Marjorie MacEwan, "L'Envoi," Box 9, Base Hospitals, World War I, Historical Records of the Army Nurses Corps Historical Data File, 1898-1947, Entry 10, Record Group 112, Records of the Office of Surgeon General [Army], National Archives, College Park, Maryland. This poem also appears on the last page of Otis Wight, et al., On Active Service with Base Hospital 46 (Portland, OR: Arcady Press, 1920).




Thursday, March 19, 2015

Eleanor Donaldson, R.N.: The Base Hospital 46 Nurses Club Part II -- "The Second [Road Outside our Doorway] Was The Railroad On Which Our Boys Went To The Battlefields, Singing, Waving, and Cheering; and On Which They Returned To Us, Silent, Broken, But Undaunted"

Eleanor Donaldson, in "The Nurses Club," her essay for Otis Wight's On Active Service with Base Hospital 46 (Portland, OR: Arcady Press, 1920), 151-153, noted the care with which nurses and Base Hospital 46 staff decorated their two nurses clubs on the base. Perhaps a key reason it was so important to furnish the club with every possible comfort and color was that it provided a physical and psychological buffer from the difficult and often horrible work of military medicine and the war outside their gates.

Donaldson wrote with understated power about that outside world by describing the three roads that came together at Base Hospital 46 at Bazoilles-sur-Meuse, France:

"One of our doorways faced a panorama of wood-crowned hills, a river and three of the most noted roads in France. One road was tree-bordered, a silver line where trucks and motors passed up and down endlessly. The second was the railroad on which our boys went to the battlefields, singing, waving, and cheering; and on which they returned to us, silent, broken, but undaunted. There was a special train known as 'old 56,' and when it was missing from the tracks we knew the errand on which it had gone and unconsciously watched for its return. It used to come around the hill so slowly that one could scarcely see it move or be sure it halted until the three short whistles that meant 'a convoy is in' called us to our posts in the wards."(152)

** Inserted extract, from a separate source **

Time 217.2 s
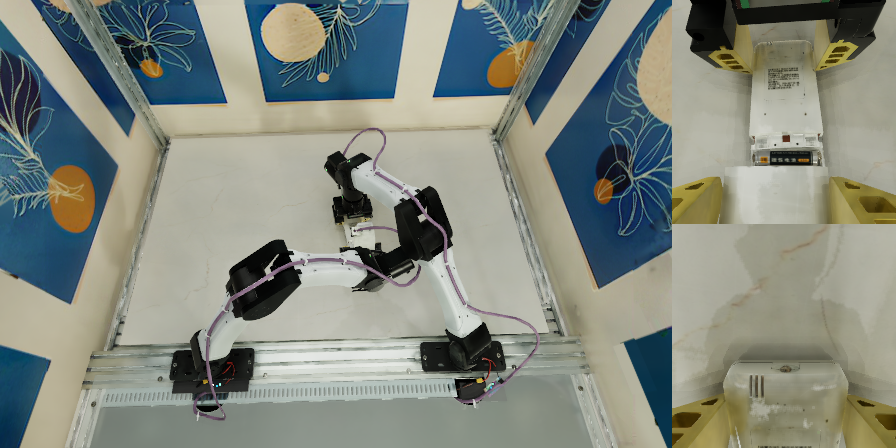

Many other writers and artists dealing with the subject of war have focused on this moment of a convoy's arrival -- or in the case of films and television representations of the Korean and Vietnam eras and beyond such as M*A*S*H* and China Beach, the arrival of the helicopters. Here Donaldson suggests the closing of the devastating circle and cycle of war -- the soldiers leaving for the front "singing, waving, and cheering," and returning "silent, broken, but undaunted." In some ways the nurses and other medical personnel were outsiders to war, but in many other ways they were in its very midst. They had the devastating knowledge that 'old 56' would be coming again and again with its wounded and dying occupants. And they used their training, skill, and each day's energy to try to save them.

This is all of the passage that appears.